Autism features vary considerably from one person to the next. One of the biggest challenges in autism research is to break down the autism spectrum into subtypes, each characterized by a distinct set of biological mechanisms that we can target with specific treatments.
Autism’s strong heritability has prompted some researchers to use genetic screening to identify subtypes of the condition. Studies have identified dozens of genes that, when mutated, increase the risk of autism. However, making biological sense of the many seemingly unrelated genetic variants associated with autism has proven difficult.
Under the assumption that autism features reflect an alteration in brain activity, my team is trying to identify brain-circuit alterations that result from autism mutations.
We know that many brain circuits are evolutionarily conserved across rodents and people1,2. So, our strategy is to map brain connectivity in mice that have different mutations linked to autism and then to treat each map as a piece of a large tiling puzzle.
By mapping the effects of a sufficiently large number of mutations, we are starting to discover shared alterations in brain circuitry. These commonalities enable us to make sense of the diverse genetic underpinnings of autism and identify meaningful subtypes of the condition.
We use functional magnetic resonance imaging (fMRI) to create maps of brain activity in sedated mice. Synchronous activity in two or more brain regions suggests the regions are connected in a circuit. By comparing brain scans from mutant and control mice, we can see which autism mutations affect common brain circuits. We can also investigate whether the alterations are present in people with autism who have the same mutation.
In the past few years, we have mapped brain activity in mice lacking CNTNAP2 or SHANK3, two top candidate genes for autism3. These animals show repetitive behaviors and are less responsive to certain social cues than typical mice are. The molecular pathology associated with mutations in these genes has also been thoroughly investigated, enabling us to relate abnormal brain activity to specific changes in brain anatomy or neuron function.
We see similar circuit alterations in both sets of mice. The alterations affect the connectivity of a region called the prefrontal cortex. This region is critical for social recognition and cognitive functions, such as the ability to cope with novel experiences. Reduced communication between the prefrontal cortex and its long-distance targets could explain the autism-like behaviors observed in these mice.
We also see these alterations in mice missing a stretch of DNA on chromosome 16 known as 16p11.2 — another major genetic risk factor for autism. Our brain-mapping approach closely reproduces observations made in people. Earlier this year, we showed that both mice and people with a 16p11.2 deletion show underconnectivity involving the prefrontal cortex4. These similarities suggest that the circuit alterations in people with autism involve physiological impairments that researchers can model in mice and map with fMRI.

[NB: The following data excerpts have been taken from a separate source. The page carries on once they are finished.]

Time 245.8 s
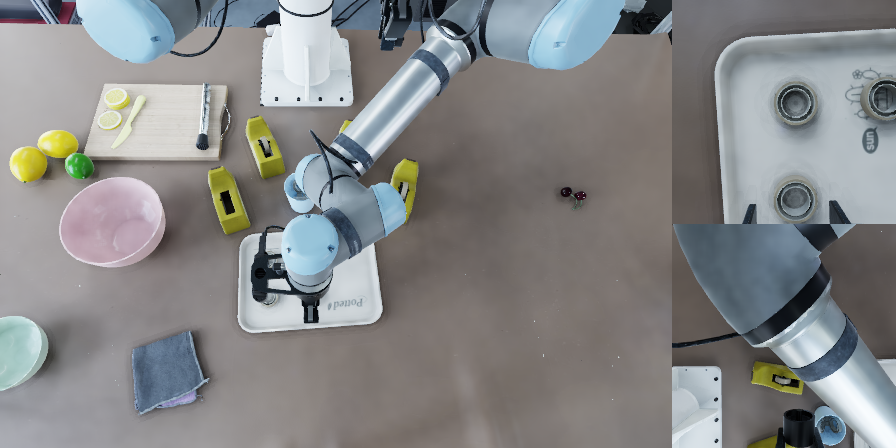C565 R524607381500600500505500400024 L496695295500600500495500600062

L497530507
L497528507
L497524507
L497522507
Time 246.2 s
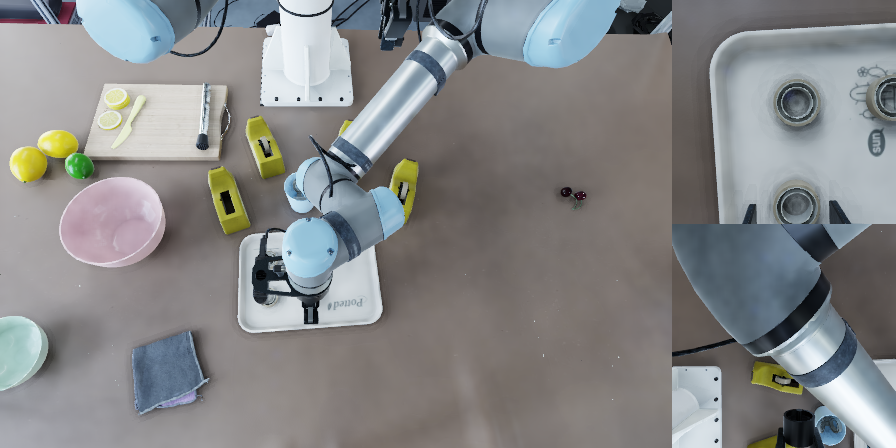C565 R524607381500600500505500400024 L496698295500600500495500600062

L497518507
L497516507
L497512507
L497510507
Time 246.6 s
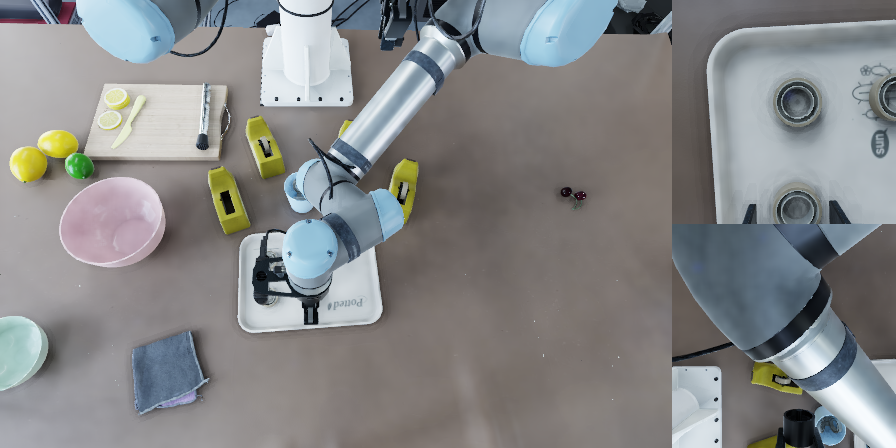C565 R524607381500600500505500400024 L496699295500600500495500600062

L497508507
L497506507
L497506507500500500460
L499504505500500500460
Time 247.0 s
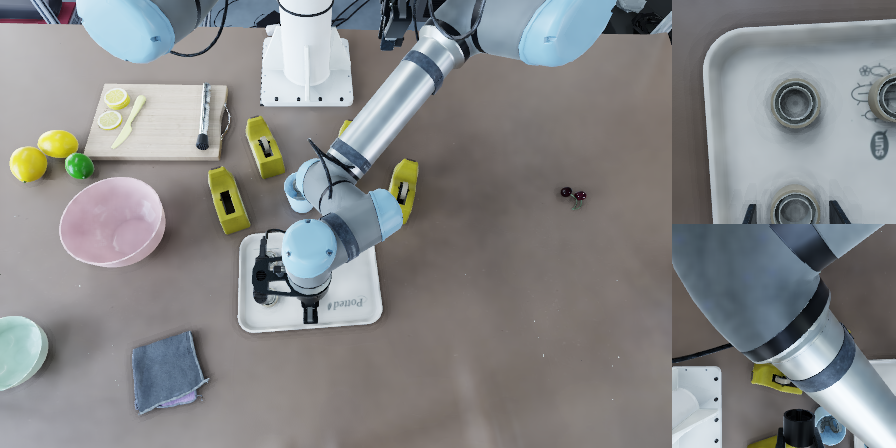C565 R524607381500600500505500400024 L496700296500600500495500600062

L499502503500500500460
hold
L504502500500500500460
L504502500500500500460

In 16p11.2 mice, we found altered wiring and communication between the prefrontal cortex and a deep brain region called the thalamus. We made this observation using an invasive viral tracing technique rather than fMRI. This finding provides a plausible mechanism for the desynchronization of prefrontal cortex areas arising from the 16p11.2 deletion.
The observation that three genetic mouse models of autism have a shared alteration in brain circuity suggests we can cut through the heterogeneity of autism to identify meaningful subtypes.

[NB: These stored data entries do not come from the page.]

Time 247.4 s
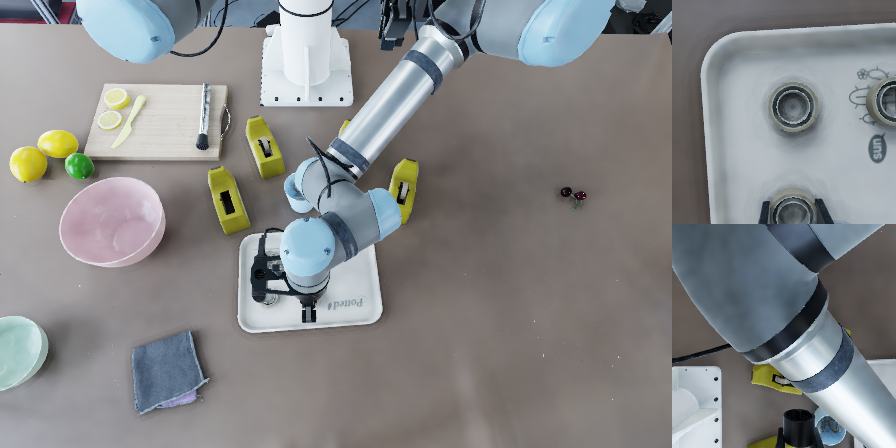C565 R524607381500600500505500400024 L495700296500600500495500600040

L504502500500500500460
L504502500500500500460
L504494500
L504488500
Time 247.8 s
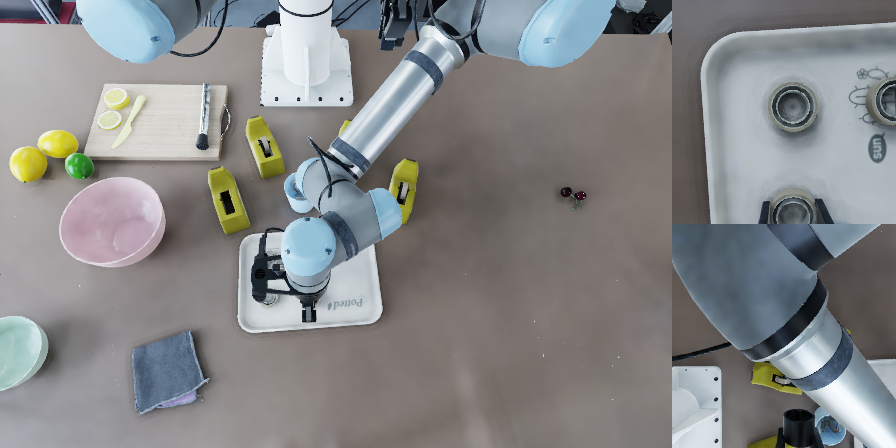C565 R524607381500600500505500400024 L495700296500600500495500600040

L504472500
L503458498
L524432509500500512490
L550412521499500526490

To investigate the effects of other mutations linked to autism, we collaborated with Nicole Wenderoth’s team at ETH Zurich in Switzerland. Together, we plan to produce a database of fMRI maps from more than 20 mouse strains, each with a distinct mutation. We map all of the scans in our database under similar experimental conditions, permitting a direct comparison between activity maps.

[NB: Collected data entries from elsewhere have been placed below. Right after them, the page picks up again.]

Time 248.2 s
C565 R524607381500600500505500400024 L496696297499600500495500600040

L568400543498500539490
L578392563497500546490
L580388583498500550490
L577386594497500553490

As we analyze the dataset, we are finding additional cross-mutation convergences. For example, mutations in a group of genes that includes the chromatin remodeling factor CHD8 appear to result in overconnectivity between brain regions important for sensory processing5.
Other mutations, such as those in the fragile X syndrome gene FMR1, decrease communication between the same areas6. Both groups of mutant mice appear to exhibit normal connectivity between the prefrontal cortex and other brain regions.
By combining and comparing these activity maps in a single database, we might be able to recreate the spectrum of brain connectivity changes in autism and identify autism subtypes characterized by common circuit alterations. Our approach offers a way to explain the clinical variability among people with autism.
Alessandro Gozzi is senior researcher at the Istituto Italiano di Tecnologia in Genova, Italy.